Use "out of band" (for I2C, anyway) data to indicate that an event has occurred. For example, use a single interrupt on the master that is shared by all the slaves.  When the interrupt is triggered, the master would poll all slaves via I2C to find out what happened.

If you have few enough slaves, you could do something similar with a pin change interrupt and know which slave triggered the interrupt.

-j

EmilyJane

I just want to comment that I2C was designed to support the concept of multiple masters so there is no reason why your application can't be designed that way.

Also, addresses 0x1 and 0x2 are reserved addresses in the spec and I don't know if that is causing you any problems or not.
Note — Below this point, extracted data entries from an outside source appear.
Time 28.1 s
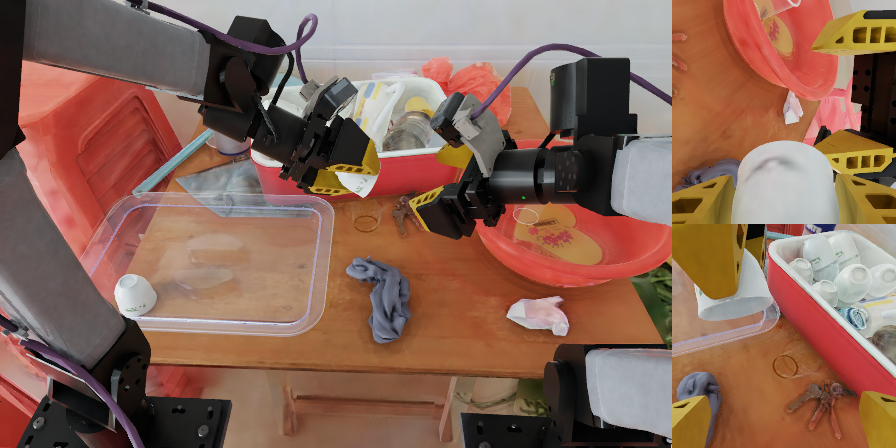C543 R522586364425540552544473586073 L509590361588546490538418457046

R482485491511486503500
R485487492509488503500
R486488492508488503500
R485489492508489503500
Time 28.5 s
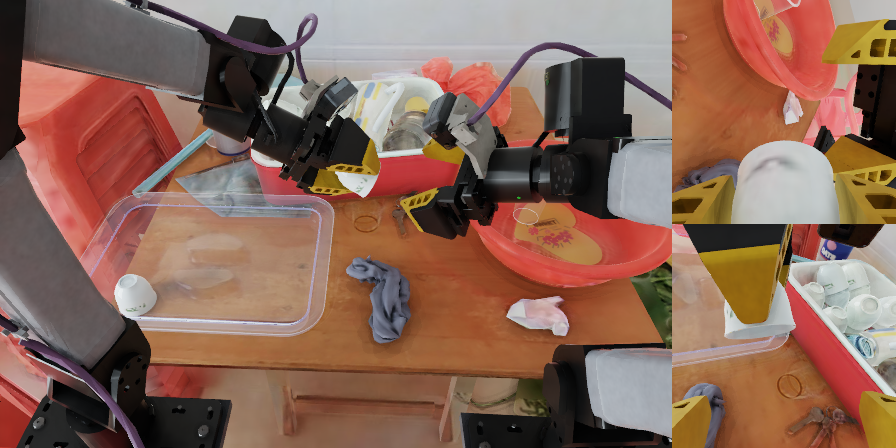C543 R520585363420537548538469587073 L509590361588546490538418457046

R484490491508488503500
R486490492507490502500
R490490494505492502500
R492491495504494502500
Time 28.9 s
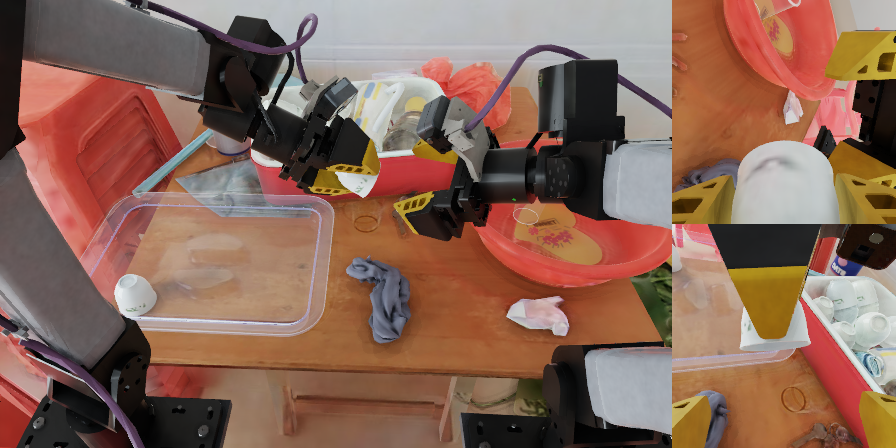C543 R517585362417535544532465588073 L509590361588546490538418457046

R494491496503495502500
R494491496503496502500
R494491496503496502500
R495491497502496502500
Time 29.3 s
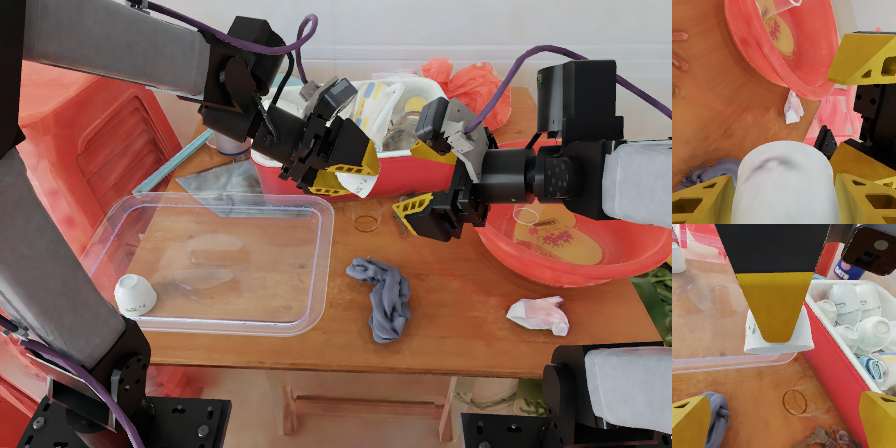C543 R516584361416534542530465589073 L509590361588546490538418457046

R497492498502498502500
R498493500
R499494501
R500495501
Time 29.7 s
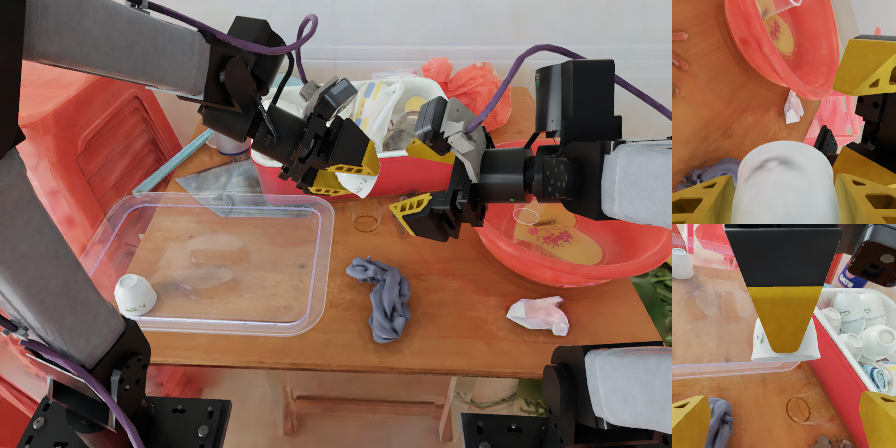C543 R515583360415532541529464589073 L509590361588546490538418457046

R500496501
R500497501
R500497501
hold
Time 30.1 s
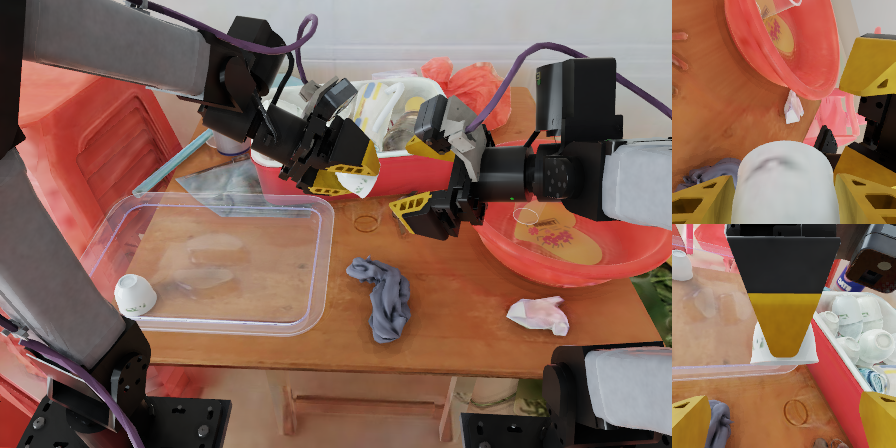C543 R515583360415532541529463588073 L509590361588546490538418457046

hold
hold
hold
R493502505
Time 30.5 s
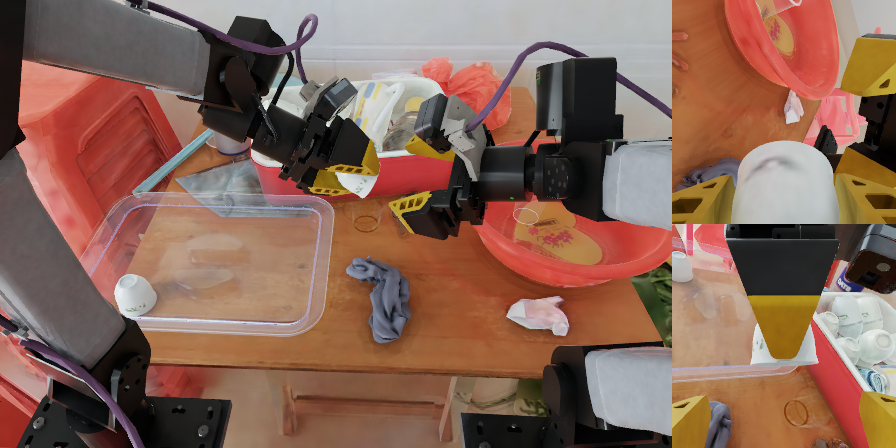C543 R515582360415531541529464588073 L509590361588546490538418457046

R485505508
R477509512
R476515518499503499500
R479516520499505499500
Addresses between 0x8 and 0x78 are free and you could pic some of those for your tests.

wyatt

Well, this is sweet!  To make a long story short, the Wire library supports multi master I2C buses without a problem; the only thing which needs to be improved on is the documentation on the Arduino site (side note: how do we request a change in the docs? I would be willing to write up correct documentation if someone else can post it on the site).
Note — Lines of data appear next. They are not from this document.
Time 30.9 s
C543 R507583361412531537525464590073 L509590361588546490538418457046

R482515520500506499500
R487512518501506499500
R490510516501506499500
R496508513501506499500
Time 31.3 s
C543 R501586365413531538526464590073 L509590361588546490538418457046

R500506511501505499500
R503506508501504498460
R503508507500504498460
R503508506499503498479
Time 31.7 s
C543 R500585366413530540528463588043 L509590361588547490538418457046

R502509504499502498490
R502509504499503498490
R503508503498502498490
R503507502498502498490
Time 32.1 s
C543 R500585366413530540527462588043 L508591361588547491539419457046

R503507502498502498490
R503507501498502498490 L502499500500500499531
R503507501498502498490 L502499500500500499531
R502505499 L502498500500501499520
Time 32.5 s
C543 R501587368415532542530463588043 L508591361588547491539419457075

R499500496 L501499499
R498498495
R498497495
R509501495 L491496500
I broke down and looked at the code for the Wire library, and it turns out that the twi.c function 'twi_writeto' is called from Wire.endTransmission().  In twi_writeto, the comments state that it first attempts to become bus master, then sends the message.   From this, I was able to gather that the Wire library documentation is misleading; while you *can* join the bus as Master without an address, you can also join as a slave.  The reason it says Master can join w/o an address is that it *makes no sense* for a device which could ever be used as a slave to join without an address.

Anyway, with this new datum, I modified the sketch, calling Wire.begin(address) only once for each chip, and using Wire.beginTransmission / Wire.send / Wire.endTransmission whenever an event needed to be processed.  Lo and behold, it works perfectly!
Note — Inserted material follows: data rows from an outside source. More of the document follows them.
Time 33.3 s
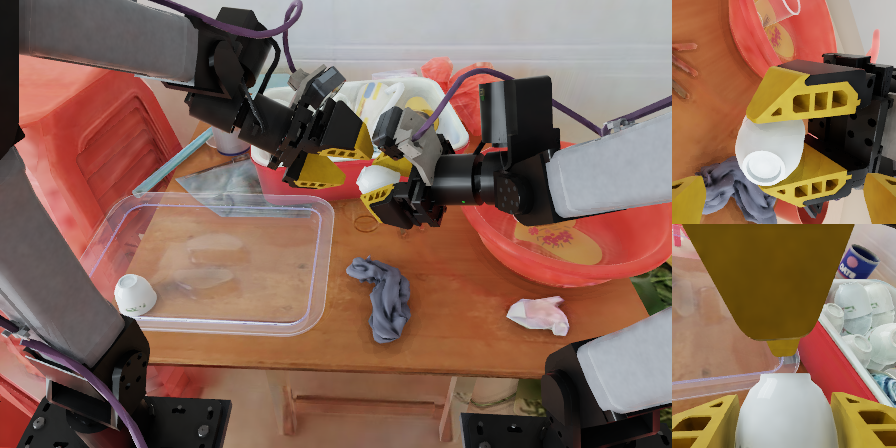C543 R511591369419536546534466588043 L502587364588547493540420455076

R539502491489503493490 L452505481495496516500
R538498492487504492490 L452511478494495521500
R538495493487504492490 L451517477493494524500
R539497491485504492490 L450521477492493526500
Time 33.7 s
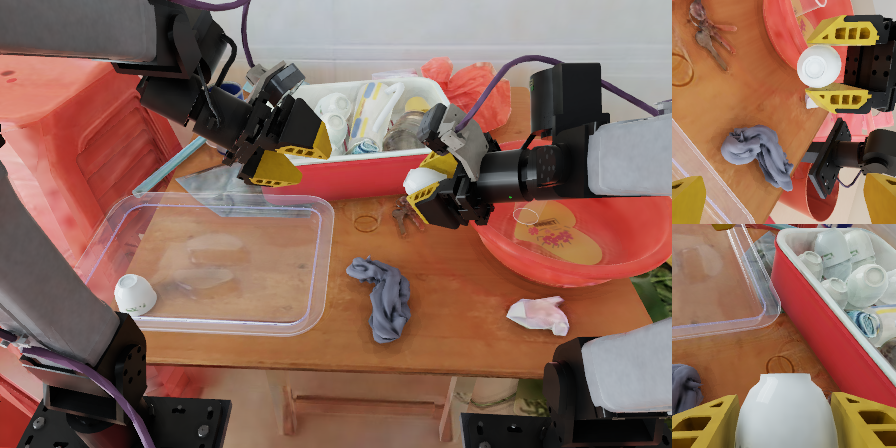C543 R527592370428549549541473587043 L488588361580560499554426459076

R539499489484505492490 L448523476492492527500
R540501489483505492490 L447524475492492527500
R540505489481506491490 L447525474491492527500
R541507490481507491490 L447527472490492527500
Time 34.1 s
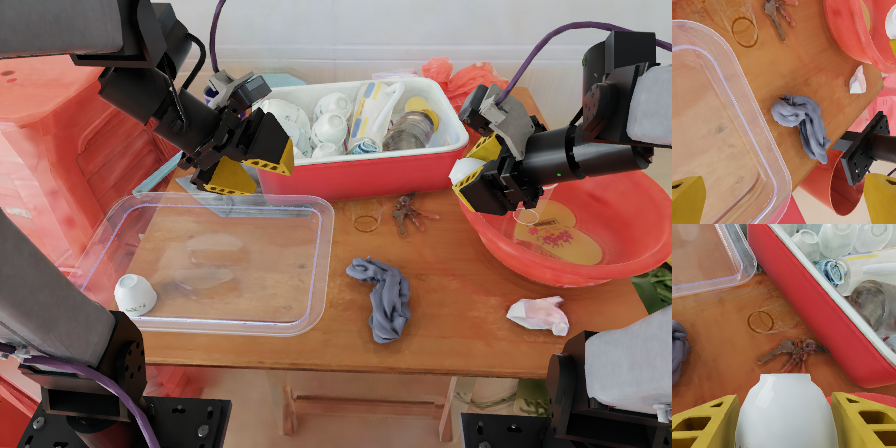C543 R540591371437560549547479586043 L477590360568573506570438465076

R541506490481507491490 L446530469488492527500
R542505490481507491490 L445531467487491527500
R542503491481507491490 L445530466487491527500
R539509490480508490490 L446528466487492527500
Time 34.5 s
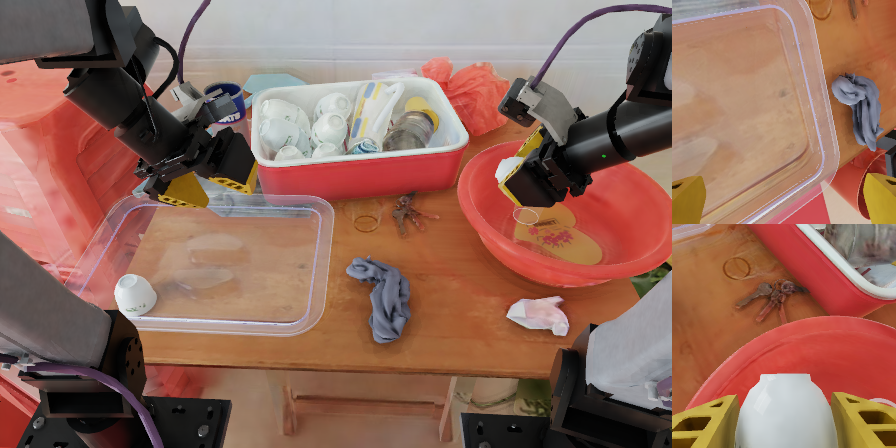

Below is my code, in case someone is interested in doing I2C / TWI multi master with arduinos (use the same code for both chips, but swap THIS_ADDRESS and OTHER_ADDRESS for the second chip):

Code: [Select]

/**
*
* Sample Multi Master I2C implementation.  Sends a button state over I2C to another
* Arduino, which flashes an LED correspinding to button state.
*
* Connections: Arduino analog pins 4 and 5 are connected between the two Arduinos,
* with a 1k pullup resistor connected to each line.  Connect a push button between
* digital pin 10 and ground, and an LED (with a resistor) to digital pin 9.
*
*/

#include <Wire.h>

#define LED 9
#define BUTTON 10

#define THIS_ADDRESS 0x8
#define OTHER_ADDRESS 0x9

boolean last_state = HIGH;

void setup() {
 pinMode(LED, OUTPUT);
 digitalWrite(LED, LOW);
 
 pinMode(BUTTON, INPUT);
 digitalWrite(BUTTON, HIGH);
 
 Wire.begin(THIS_ADDRESS);
 Wire.onReceive(receiveEvent);
}

void loop() {
 if (digitalRead(BUTTON) != last_state){
   last_state = digitalRead(BUTTON);
   Wire.beginTransmission(OTHER_ADDRESS);
   Wire.send(last_state);
   Wire.endTransmission();
 }
}

void receiveEvent(int howMany){
 while (Wire.available() > 0){
   boolean b = Wire.receive();
   Serial.print(b, DEC);
   digitalWrite(LED, !b);
 }
 Serial.println();
}


Thanks to all who replied for helping me walk through this one.

Cheers

EmilyJane

Oh, cool! We were just talking about that over in this thread:
http://www.arduino.cc/cgi-bin/yabb2/YaBB.pl?num=1248311595

I'm glad you figured that out as I was just about to hook up a couple of boards to see if receiveEvent () works for masters too.

Great, thanks for persevering.

mem

Quote
side note: how do we request a change in the docs?